We also performed orthologous sequences/clusters’ search as a way of validating the genome annotation process using the Orthovenn tool (Wang et al. 2015). There are a total of 8413 clusters which have 76,424 (data not shown) gene sequences shared among all five plant genomes compared, and we were able to find orthologous sequences in Arabidopsis (64), Rice (58), Maize (87), and tomato (776) genomes. We were unable to include mint genome for this analysis due to lack of protein sequences. Tomato shares the largest number of genes with lavender among the plants compared. A search for orthologous sequences containing terpene synthase genes resulted in 20 orthologous clusters divided into characterized and uncharacterized TPS genes. Orthologous sequences for S-linalool synthase gene are presented in all plants and have three copies in tomato genome, one more than lavender. Interestingly, R-linalool synthase is absent in rice and maize, and has a single copy in the tomato genome, one less than lavender (supplementary Table S2). Among the uncharacterized TPS genes, the genes for ent-copalyl diphosphate synthase and solanesyl diphosphate synthase are shared among all plants. The other three genes [cis-abienol synthase, gamma-cadinene synthase, and (+)-epi-alpha-bisabolol synthase] is presented only in lavender (supplementary Table S2).

Conclusion

In conclusion, the lavender genome assembly reported here represents the first relatively complete high-quality draft genome. The initial analysis of the genome sequences reveals a genome optimized for EO production by having large copy numbers of many EO pathway genes and genes unique to EO-producing plants. Future work may involve the estimation of the level of genome heterozygosity, identification of any genome duplication events during the course of the plant’s evolution, closing of the gaps in the draft assembly using long sequencing platforms, and optical mapping technologies to map the genome sequences to their chromosomal locations. Given the economic status of lavender and its applications of EOs in many industries, the lavender draft genome sequences can serve as a significant genomics resource for the lavender research communities.

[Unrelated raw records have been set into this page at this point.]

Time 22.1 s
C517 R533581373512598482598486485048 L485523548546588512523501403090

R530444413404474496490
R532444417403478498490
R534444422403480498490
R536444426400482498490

Author contribution statement

SSM and PL designed and funded the research. SSM, AMA and LSS prepared gDNA for sequencing and provided ESTs and transcriptome sequences used in annotating the draft assembly. RPNM and PL conducted bioinformatics work to generate the draft genome assembly and annotate it. RPNM, PL and SSM prepared the manuscript. All authors read and approved the manuscript.